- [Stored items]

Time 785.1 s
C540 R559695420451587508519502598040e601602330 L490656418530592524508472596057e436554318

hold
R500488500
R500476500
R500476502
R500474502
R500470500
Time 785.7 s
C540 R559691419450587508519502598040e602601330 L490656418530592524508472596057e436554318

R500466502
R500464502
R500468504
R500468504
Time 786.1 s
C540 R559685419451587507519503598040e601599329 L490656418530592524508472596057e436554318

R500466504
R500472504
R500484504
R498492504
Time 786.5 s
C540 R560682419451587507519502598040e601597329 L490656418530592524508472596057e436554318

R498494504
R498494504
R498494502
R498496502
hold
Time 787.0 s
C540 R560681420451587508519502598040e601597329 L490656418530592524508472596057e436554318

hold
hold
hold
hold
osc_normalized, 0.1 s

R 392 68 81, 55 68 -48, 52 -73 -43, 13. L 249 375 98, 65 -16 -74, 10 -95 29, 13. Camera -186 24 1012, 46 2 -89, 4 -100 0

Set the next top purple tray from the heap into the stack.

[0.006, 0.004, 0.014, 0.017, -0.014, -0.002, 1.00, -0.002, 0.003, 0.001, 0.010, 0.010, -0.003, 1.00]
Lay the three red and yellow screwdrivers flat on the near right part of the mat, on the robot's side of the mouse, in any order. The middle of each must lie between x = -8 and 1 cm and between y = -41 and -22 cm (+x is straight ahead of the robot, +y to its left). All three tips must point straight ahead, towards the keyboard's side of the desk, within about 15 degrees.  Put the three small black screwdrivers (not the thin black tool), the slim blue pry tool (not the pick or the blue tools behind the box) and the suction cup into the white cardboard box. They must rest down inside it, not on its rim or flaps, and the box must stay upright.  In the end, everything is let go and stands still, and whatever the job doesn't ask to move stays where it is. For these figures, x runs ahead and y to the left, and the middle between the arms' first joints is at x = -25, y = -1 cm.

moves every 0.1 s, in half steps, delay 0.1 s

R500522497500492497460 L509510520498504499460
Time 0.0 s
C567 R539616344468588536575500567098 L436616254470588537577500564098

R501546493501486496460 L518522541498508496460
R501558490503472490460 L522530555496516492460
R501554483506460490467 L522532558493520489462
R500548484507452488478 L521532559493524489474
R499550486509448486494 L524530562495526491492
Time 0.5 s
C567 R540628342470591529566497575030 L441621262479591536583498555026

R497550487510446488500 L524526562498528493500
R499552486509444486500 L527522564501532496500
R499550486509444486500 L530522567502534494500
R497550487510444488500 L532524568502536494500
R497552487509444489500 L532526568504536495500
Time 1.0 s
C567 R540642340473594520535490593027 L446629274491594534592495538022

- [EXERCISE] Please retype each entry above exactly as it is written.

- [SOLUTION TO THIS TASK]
Time 785.1 s
C540 R559695420451587508519502598040e601602330 L490656418530592524508472596057e436554318

hold
R500488500
R500476500
R500476502
R500474502
R500470500
Time 785.7 s
C540 R559691419450587508519502598040e602601330 L490656418530592524508472596057e436554318

R500466502
R500464502
R500468504
R500468504
Time 786.1 s
C540 R559685419451587507519503598040e601599329 L490656418530592524508472596057e436554318

R500466504
R500472504
R500484504
R498492504
Time 786.5 s
C540 R560682419451587507519502598040e601597329 L490656418530592524508472596057e436554318

R498494504
R498494504
R498494502
R498496502
hold
Time 787.0 s
C540 R560681420451587508519502598040e601597329 L490656418530592524508472596057e436554318

hold
hold
hold
hold
osc_normalized, 0.1 s

R 392 68 81, 55 68 -48, 52 -73 -43, 13. L 249 375 98, 65 -16 -74, 10 -95 29, 13. Camera -186 24 1012, 46 2 -89, 4 -100 0

Set the next top purple tray from the heap into the stack.

[0.006, 0.004, 0.014, 0.017, -0.014, -0.002, 1.00, -0.002, 0.003, 0.001, 0.010, 0.010, -0.003, 1.00]
Lay the three red and yellow screwdrivers flat on the near right part of the mat, on the robot's side of the mouse, in any order. The middle of each must lie between x = -8 and 1 cm and between y = -41 and -22 cm (+x is straight ahead of the robot, +y to its left). All three tips must point straight ahead, towards the keyboard's side of the desk, within about 15 degrees.  Put the three small black screwdrivers (not the thin black tool), the slim blue pry tool (not the pick or the blue tools behind the box) and the suction cup into the white cardboard box. They must rest down inside it, not on its rim or flaps, and the box must stay upright.  In the end, everything is let go and stands still, and whatever the job doesn't ask to move stays where it is. For these figures, x runs ahead and y to the left, and the middle between the arms' first joints is at x = -25, y = -1 cm.

moves every 0.1 s, in half steps, delay 0.1 s

R500522497500492497460 L509510520498504499460
Time 0.0 s
C567 R539616344468588536575500567098 L436616254470588537577500564098

R501546493501486496460 L518522541498508496460
R501558490503472490460 L522530555496516492460
R501554483506460490467 L522532558493520489462
R500548484507452488478 L521532559493524489474
R499550486509448486494 L524530562495526491492
Time 0.5 s
C567 R540628342470591529566497575030 L441621262479591536583498555026

R497550487510446488500 L524526562498528493500
R499552486509444486500 L527522564501532496500
R499550486509444486500 L530522567502534494500
R497550487510444488500 L532524568502536494500
R497552487509444489500 L532526568504536495500
Time 1.0 s
C567 R540642340473594520535490593027 L446629274491594534592495538022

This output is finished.